Observar al amor como un acto fatalista, al puro estilo Romeo y Julieta, tampoco es el camino. No dudo de que lo hayas pasado mal en una relación de pareja —en mi caso también sucedió, es completamente humano—, pero sí te puedo asegurar que si experimentaste un evento tormentoso o que pasó sin pena ni gloria, probablemente el verdadero amor ni siquiera fue parte del juego de relación: ni siquiera existió una pizca auténtica, ni dentro de ti, mucho menos para compartir. Probablemente existieron otras razones, valiosas también, que te hicieron compartir ese espacio en el tiempo con otra persona, pero no necesariamente el evento estuvo fundamentado por el amor en su totalidad. Vaya, pueden existir luchas de intereses en nuestras relaciones, pero, de cualquier forma, el amor no debe de ser el motivo real de ninguna separación.

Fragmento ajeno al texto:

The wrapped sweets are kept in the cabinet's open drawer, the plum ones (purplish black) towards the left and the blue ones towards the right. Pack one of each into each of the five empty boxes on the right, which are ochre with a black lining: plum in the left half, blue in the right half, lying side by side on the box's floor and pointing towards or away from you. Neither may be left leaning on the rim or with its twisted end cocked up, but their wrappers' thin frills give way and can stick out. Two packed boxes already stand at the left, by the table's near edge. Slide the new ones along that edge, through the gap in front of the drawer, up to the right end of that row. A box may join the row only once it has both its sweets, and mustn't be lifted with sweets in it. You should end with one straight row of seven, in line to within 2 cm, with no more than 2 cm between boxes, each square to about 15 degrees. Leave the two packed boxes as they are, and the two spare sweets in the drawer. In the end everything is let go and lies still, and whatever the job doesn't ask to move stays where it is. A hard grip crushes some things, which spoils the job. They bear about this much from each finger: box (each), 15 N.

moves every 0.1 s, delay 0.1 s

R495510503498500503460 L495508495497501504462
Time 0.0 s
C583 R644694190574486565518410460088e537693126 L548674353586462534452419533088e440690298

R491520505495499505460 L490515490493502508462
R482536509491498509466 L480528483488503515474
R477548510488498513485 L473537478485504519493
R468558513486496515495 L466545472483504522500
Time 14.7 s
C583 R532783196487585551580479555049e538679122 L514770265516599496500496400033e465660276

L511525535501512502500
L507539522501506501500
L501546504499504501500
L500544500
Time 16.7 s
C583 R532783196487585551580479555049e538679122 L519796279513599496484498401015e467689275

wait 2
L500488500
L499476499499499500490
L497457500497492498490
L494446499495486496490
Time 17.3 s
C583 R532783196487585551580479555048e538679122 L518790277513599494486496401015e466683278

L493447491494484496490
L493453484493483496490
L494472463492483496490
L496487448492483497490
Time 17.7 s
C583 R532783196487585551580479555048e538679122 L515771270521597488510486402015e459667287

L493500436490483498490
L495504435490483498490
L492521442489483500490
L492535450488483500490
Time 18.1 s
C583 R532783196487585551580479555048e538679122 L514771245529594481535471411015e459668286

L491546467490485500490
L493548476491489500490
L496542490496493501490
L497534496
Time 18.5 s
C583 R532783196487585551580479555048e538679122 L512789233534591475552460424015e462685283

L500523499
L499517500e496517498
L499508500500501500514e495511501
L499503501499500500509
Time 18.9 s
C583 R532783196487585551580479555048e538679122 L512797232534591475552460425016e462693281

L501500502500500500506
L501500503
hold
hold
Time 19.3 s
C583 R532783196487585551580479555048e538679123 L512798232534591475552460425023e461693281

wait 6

Otra de las falacias y contradicciones que escucho comúnmente es que la gente debe sufrir por amor o que el amor debe de ser sobrellevado, como si fuéramos víctimas de una carga pesada. Nada más alejado de la realidad. El amor todo lo soporta, pero nunca por encima de nuestra dignidad ni felicidad. No es intercambiar una cosa con la otra, no se trata de “o amo o soy feliz”. Hace poco conocí a una señora que me decía: “Eso de la felicidad lo tengo medio abandonado por tener que atender a mi familia”.
El amor en sí mismo no implica sufrimiento, ansiedad o desasosiego, ni Dios quiere eso para nosotros, Él desea nuestra felicidad. Se vuelve un martirio cuando todo nuestro poder lo perdemos por creer que estamos amando, cuando en realidad sólo estamos enamorados, y por tal razón a veces decimos que hacemos muchas locuras por amor. Por más que tratemos de justificarlo con pensamientos bonitos, no podemos otorgar nada que no somos.